The Challenge
GoDaddy is world’s largest domain name registrar company, with more than 16 million domain name registrations and 13 million customers. GoDaddy collects all the marketing related information for its customers to help them along in their customer’s lifecycle.
This marketing data is highly messy as it consists of data from Google Adwords, yahoo, bing etc. and thus it was a huge challenge for the GoDaddy team to get insights from this data.
Why Amazon Web Services
GoDaddy stores information on Amazon Simple Storage Service (Amazon S3), and processes data in parallel with Amazon Elastic MapReduce (Amazon EMR). EMR decouples compute and storage, giving us the ability to scale each independently and take advantage of the tiered storage of Amazon S3. With EMR, we can provision one, hundreds, or thousands of compute instances or containers to process data at any scale. The number of instances can be increased or decreased automatically using Auto Scaling (which manages cluster sizes based on utilization) and we only pay for what we use.

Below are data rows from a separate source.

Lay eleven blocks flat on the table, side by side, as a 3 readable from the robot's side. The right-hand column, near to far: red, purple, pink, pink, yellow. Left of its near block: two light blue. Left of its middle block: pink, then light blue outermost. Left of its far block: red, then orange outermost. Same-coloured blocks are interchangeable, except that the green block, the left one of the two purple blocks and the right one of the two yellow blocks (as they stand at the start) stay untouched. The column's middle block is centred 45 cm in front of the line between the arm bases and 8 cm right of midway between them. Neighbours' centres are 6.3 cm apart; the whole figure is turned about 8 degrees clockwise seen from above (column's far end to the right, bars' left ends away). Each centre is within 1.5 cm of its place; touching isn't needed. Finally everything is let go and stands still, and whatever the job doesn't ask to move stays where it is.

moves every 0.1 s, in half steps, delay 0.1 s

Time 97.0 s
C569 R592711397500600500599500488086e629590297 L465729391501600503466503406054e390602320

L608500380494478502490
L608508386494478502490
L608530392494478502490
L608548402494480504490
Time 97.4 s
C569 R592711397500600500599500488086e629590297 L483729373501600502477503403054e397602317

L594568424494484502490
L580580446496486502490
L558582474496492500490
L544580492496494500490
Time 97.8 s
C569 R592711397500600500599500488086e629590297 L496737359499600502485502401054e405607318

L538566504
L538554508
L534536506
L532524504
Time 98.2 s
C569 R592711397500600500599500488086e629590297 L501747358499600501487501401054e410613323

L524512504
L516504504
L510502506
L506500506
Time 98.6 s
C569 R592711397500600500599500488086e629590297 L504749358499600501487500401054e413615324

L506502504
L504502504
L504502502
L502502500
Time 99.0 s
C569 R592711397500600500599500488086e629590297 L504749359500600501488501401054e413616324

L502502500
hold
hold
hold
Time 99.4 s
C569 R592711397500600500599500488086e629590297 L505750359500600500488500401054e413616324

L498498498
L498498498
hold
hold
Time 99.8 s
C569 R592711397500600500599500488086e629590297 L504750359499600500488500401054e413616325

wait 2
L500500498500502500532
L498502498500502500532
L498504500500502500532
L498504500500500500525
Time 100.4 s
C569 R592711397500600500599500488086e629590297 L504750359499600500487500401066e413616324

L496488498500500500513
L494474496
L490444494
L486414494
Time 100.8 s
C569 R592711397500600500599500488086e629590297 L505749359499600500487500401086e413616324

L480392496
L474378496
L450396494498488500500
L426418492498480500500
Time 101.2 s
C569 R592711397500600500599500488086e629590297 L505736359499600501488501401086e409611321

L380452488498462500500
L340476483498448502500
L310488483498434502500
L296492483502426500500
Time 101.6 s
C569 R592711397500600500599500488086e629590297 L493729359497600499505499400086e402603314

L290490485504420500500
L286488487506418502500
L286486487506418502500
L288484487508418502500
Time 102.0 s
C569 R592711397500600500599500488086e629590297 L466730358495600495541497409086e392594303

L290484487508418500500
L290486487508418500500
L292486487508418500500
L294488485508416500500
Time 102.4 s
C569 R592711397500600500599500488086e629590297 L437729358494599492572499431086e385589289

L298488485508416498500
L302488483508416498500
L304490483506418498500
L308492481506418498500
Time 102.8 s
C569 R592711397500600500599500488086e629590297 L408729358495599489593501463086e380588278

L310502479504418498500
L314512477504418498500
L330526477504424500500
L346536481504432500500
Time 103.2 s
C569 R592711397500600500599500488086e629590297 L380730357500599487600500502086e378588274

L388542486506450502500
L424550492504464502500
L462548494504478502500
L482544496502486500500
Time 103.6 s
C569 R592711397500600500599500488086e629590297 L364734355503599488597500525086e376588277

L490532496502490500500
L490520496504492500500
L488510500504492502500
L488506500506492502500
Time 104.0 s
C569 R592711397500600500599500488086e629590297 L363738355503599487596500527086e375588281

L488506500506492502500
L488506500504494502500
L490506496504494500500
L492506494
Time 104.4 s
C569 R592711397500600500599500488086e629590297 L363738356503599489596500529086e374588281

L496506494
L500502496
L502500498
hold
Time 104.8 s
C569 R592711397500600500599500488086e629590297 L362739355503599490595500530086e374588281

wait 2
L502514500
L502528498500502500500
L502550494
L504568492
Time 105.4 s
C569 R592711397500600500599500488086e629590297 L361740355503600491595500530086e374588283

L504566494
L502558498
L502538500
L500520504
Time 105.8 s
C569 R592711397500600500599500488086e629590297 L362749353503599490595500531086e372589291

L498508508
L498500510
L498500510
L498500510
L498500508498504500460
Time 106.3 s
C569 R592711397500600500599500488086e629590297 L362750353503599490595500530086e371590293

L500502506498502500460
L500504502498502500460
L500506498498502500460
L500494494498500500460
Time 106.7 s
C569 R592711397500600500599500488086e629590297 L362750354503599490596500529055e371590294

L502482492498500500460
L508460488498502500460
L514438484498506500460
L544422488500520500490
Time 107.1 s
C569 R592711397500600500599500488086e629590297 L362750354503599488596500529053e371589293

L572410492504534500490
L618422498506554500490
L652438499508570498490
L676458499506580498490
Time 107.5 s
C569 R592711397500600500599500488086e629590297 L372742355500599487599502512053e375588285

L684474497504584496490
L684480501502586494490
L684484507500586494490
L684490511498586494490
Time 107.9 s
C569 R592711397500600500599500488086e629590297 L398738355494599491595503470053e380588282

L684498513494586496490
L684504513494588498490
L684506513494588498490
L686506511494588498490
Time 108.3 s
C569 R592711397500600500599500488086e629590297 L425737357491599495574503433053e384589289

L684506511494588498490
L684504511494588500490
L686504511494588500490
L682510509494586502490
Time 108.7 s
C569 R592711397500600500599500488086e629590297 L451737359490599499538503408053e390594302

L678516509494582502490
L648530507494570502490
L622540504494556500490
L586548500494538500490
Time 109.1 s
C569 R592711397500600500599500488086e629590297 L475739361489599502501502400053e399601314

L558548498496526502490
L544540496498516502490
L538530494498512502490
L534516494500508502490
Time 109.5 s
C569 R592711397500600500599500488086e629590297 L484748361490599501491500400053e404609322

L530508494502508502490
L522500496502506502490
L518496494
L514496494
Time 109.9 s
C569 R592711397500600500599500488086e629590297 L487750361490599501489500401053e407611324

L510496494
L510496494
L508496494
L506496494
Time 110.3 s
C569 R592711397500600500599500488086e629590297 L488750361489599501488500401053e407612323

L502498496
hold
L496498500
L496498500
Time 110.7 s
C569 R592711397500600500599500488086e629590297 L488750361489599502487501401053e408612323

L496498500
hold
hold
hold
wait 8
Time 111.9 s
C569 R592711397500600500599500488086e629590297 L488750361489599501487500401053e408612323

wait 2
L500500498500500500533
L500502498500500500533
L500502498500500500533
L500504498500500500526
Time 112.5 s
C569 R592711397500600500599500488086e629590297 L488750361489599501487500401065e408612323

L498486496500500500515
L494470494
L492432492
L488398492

Running Critical Applications on AWS
Salesforce data is extracted in Amazon Simple Storgae Service (S3) in CSV format through API. Amazon EMR runs a Pyspark framework, which has automated the entire process of transformation, cleanup and loading data into S3 ADS Layer. Amazon Redshift table is created on top of this S3 ADS Layer. Tableau is connected to this redshift table via the Redshift connector, which allows analysts to analyze data and generate useful business insights.
The Benefits
The primary benefit to GoDaddy of moving to AWS is that enough resources are available to provide the services to customers of all sizes and onboard those customers in days. To generate deep insights with a more effective reporting process, GoDaddy turned to Virtue Tech to help deliver greater value for its client base by shifting time away from manual data wrangling and towards better analysis and insights.